A novel insight for future research is to apply the Kalman filter to extract Jensen’s alpha and multi-factor betas that may vary over time. One plausible conjecture is that these time-varying multifactor betas move in tandem with macroeconomic fluctuations. In this case, one can test whether these time-varying multi-factor betas tend to cointegrate with macroeconomic series such as shifts in the term structure of interest rates. In addition, the direction of causation is important. One can carry out both Granger-causality tests and vector autoregressions to examine the potential lead-lag relationships among the various multifactor betas. This time-series analysis offers a direct test on whether the time-varying multifactor betas represent compensation for distress risk or some other macroeconomic considerations (Fama and French, 1996 and 1998; Petkova, 2006; Campbell, Hilscher, and Szilagyi, 2008). In essence, this analysis helps investigate whether the multifactor betas serve as proxies for financial risk at different parts of the macroeconomic cycle. For instance, distress risk may be a severe financial constraint in a downturn while procyclicality risk requires a subsequent risk capital buffer in an upturn.
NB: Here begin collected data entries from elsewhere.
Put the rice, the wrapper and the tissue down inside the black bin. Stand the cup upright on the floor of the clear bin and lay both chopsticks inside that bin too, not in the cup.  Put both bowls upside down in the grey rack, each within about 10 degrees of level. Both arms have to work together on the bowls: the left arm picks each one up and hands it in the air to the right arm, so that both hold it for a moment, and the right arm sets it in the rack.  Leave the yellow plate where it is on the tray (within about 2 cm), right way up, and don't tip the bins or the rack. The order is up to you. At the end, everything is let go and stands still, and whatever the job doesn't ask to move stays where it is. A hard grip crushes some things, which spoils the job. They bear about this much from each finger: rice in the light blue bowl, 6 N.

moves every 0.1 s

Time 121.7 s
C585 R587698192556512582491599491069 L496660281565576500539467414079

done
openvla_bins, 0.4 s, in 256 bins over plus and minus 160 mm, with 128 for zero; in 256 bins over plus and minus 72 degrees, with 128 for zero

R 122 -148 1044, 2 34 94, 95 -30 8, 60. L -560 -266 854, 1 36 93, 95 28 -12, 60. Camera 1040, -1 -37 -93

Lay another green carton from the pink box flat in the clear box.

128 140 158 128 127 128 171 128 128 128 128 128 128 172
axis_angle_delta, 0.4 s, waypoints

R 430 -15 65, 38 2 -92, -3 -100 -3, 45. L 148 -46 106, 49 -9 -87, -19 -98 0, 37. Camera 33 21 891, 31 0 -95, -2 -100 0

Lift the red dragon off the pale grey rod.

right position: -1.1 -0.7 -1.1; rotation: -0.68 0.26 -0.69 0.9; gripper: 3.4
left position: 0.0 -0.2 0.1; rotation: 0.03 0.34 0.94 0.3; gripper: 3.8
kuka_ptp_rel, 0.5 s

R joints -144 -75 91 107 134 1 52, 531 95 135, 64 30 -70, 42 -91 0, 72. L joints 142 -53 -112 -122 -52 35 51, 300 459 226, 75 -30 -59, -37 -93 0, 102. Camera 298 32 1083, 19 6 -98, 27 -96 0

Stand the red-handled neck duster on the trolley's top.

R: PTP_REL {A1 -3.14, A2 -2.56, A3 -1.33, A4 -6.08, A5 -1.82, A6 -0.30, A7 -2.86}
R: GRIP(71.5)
By relaxing the unduly restrictive assumption of invariant multifactor betas, we shine new light on Fama’s (1970 and 1998) notion of market efficiency at different junctures. Over time, the market adapts to changes in most investors’ expectations about the relation between risk and return (Lo, 2004 and 2005). As a consequence, investors adapt to shifts in the economic environment through the use of simple heuristics. Because the relation between risk and return varies over time (i.e. the multifactor betas may not be constant), investors can be more or less sensitive to changes in the ICAPM state variables. This idea serves as a contribution to the development of a new multifactor asset pricing model.